We have standards and we have controls. We have code reviews, we have automatic controls through the pipeline before it goes to production. So it’s almost indifferent if it is a human or if it is an AI, because you have to pass through the same bar before anything goes into production. The same is true for translation. When you do summarization of documents, how many people make translation mistakes? But then there are reviewers, and it’s the same here.
When you start to get into that frame, the real thinking is you have a process, do you have a benchmark against which to compare the performance? Does the AI meet that benchmark? If not, then you work on data, you work on training, until it meets that benchmark, and then at that point, you can put it in a process for which you employ this AI the same way as you deploy a human.

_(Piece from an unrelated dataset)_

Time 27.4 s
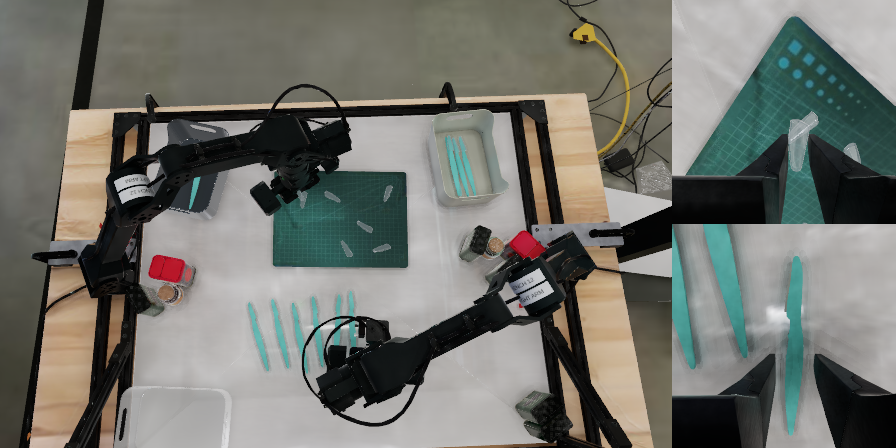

You also see studies that show that people are getting dumber through the use of AI, they’re losing their ability to think critically by letting the AI do stuff. Creativity can also get lost.
I heard the same exact stories when the industry went from classic animation to computer generated animation. All of a sudden it was like, “oh my God, we’re losing all the nuances of people writing these beautiful drawings.” And then all of a sudden you find productions done in 3-D with animation that would be impossible with pen and paper and pencil. Or in music, with the advent of digital music, the advent of synthesizers, the advance of Pro Tools, it was, “oh my God, we’re going to be so lazy.” Now a computer can do all this for us. And guess what? I have big faith in our ability to be shocked at the beginning, but then adapt and use our own nature to become creative.
One of the things that we really want to be very aware of is what’s happening out there, more than ever before, because of the speed of change. So one of the things that we really like focusing on is how do we send the feelers out there and understand what is the innovation that could translate to something helpful for us. And so we created this GS Innovation Center in 2022 to drive the velocity of innovation. And that’s where the initial conversations with Cognition Labs happened and where we have a framework where we create a sandbox where these tools can be tested safely before they go into the machinery of the bank. And I think for us, one of the learnings is to really look outside and understand the state of the art and the state of the possible, and then create a safe environment for innovation that really stays very close and stays very engaged to those companies. It’s just unbelievable how AI has unleashed a new generation of companies and software providers that are doing incredibly creative and interesting things. AI is reducing the barrier of entry so much that startups are becoming very, very innovative and very quickly. We like to be in the center of that.
Are you seeing a return on any of this? In terms of hours saved or some other measure?
We measure, for example, development productivity very carefully. We definitely see that developers are, on average, 20% more productive, which translates into cost savings. We already are benefiting from that, and now we’re looking at, OK, agents are going to increase this number by how much. And then, when we started to put it in other operational roles, we are measuring how much that’s going to be. So we definitely are driving an ROI based approach to how we invest on AI, and we’re already starting to see the first results for sure.